Бруннов склонился над сыном и поцеловал его в лоб. Такой нежности уже давно не было между ними. Макс, с детских лет не видевший ласки отца, ответил на нее с сердечной теплотой:

– В будущем тебе не придется жаловаться на своего упрямца, на «реалиста». Я никогда не забуду того, чем ты рисковал ради меня, отец! Однако теперь обещай мне тотчас же уехать обратно. Ты ведь уже доказал, что ради меня не считаешься ни с какой опасностью, но пока ты не переедешь границу, она будет висеть над твоей головой. Еще раз прошу тебя, уезжай как можно скорее!

– Завтра же уеду, – ответил Бруннов, – только завтра утром еще раз навещу тебя… И не думай возражать, Макс! Не мучь себя напрасной заботой! Говорю тебе, нечего опасаться, что мое инкогнито будет раскрыто. Теперь я ухожу от тебя. Тебе необходим покой, а ты и так уже чересчур взволнован.

– Да это мне ничуть не вредно, у меня очень крепкий организм, – возразил Макс. Он подумал о том, что в течение этого дня без всякого вреда выдержал горячий медицинский диспут и сделал предложение, но предпочел пока не говорить отцу о своих любовных делах и продолжал: – Не правда ли, ты был немало удивлен тем, что нашел меня в этом казенном здании?

– Конечно, тем более что имя советника Мозера, чиновника губернаторской канцелярии, мне тоже совершенно незнакомо. Ты, вероятно, познакомился с ним и даже подружился во время своего пребывания здесь?

– Положим, мы не очень-то дружны! Этот Мозер – идеальный образец бюрократа. При слове «революция» с ним происходит нервный припадок, и в первый же день знакомства он указал мне на дверь за то, что я ношу политически неблагонадежное имя.

– Ты должен быть ему тем более признателен, что, несмотря на это, он приютил тебя в своем доме. Мы оба очень обязаны ему. К сожалению, я не могу лично поблагодарить его…

– Ради Бога, не вздумай сделать это! Хотя он и не знает тебя лично, но его инстинкт благонамеренности безошибочно подскажет ему, что перед ним государственный преступник.

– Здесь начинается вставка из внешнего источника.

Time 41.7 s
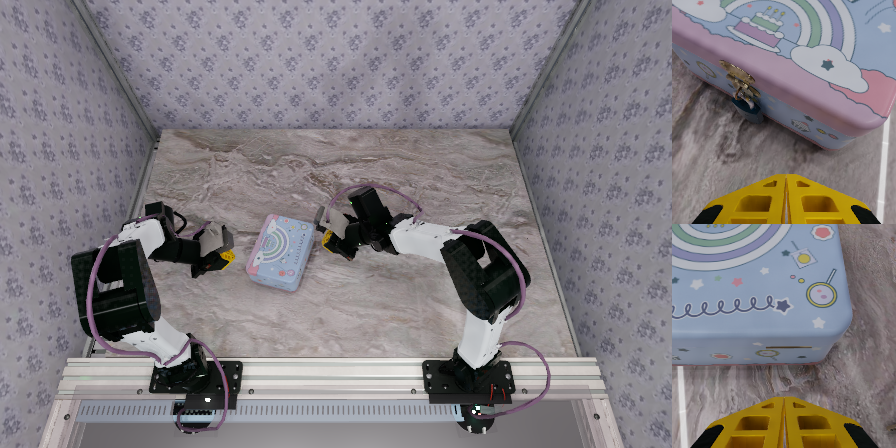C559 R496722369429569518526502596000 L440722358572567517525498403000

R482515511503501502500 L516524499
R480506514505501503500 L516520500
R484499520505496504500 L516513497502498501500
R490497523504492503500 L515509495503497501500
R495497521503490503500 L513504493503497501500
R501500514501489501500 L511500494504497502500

– Макс, не говори таким тоном о человеке, принявшем тебя под свой кров! – укоризненно сказал Рудольф Бруннов. – Ты остался таким же, как был. Кроме того, помни, что хотя твоя рана и не угрожает жизни, но она во всяком случае достаточно серьезна, чтобы отбить у всякого другого охоту говорить, а ты еще злишься на своего гостеприимного хозяина.

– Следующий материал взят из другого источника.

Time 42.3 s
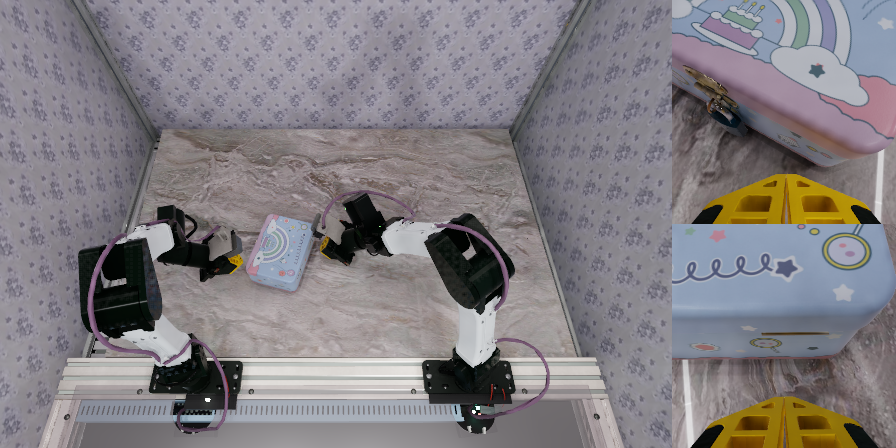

Макс подумал, что своим приютом он менее всего обязан Мозеру, но не сказал ни слова об этом и с вполне понятным беспокойством стал уговаривать отца поскорее уйти и соблюдать величайшую осторожность. Рудольф Бруннов уступил его желанию и, коротко простившись с сыном, вышел.

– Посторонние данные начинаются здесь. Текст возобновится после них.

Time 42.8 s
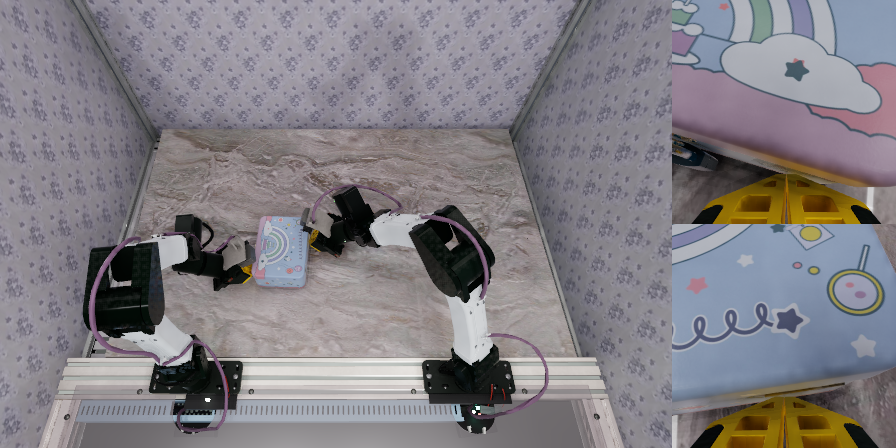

Выходя из квартиры Мозера, он вдруг столкнулся с самим советником. Последний подошел к незнакомцу и вопросительно произнес:

– Доктор Франц?

– Да, это – мое имя. Я, вероятно, имею удовольствие видеть господина Мозера?

– Совершенно верно. Моя дочь передала мне, что вы врач и пришли по поручению доктора Берндта; поэтому мне хочется лично услышать от вас, правду ли говорят женщины, что состояние больного значительно улучшилось и даже есть надежда на выздоровление. После сегодняшнего заявления вашего коллеги мне это кажется невозможным.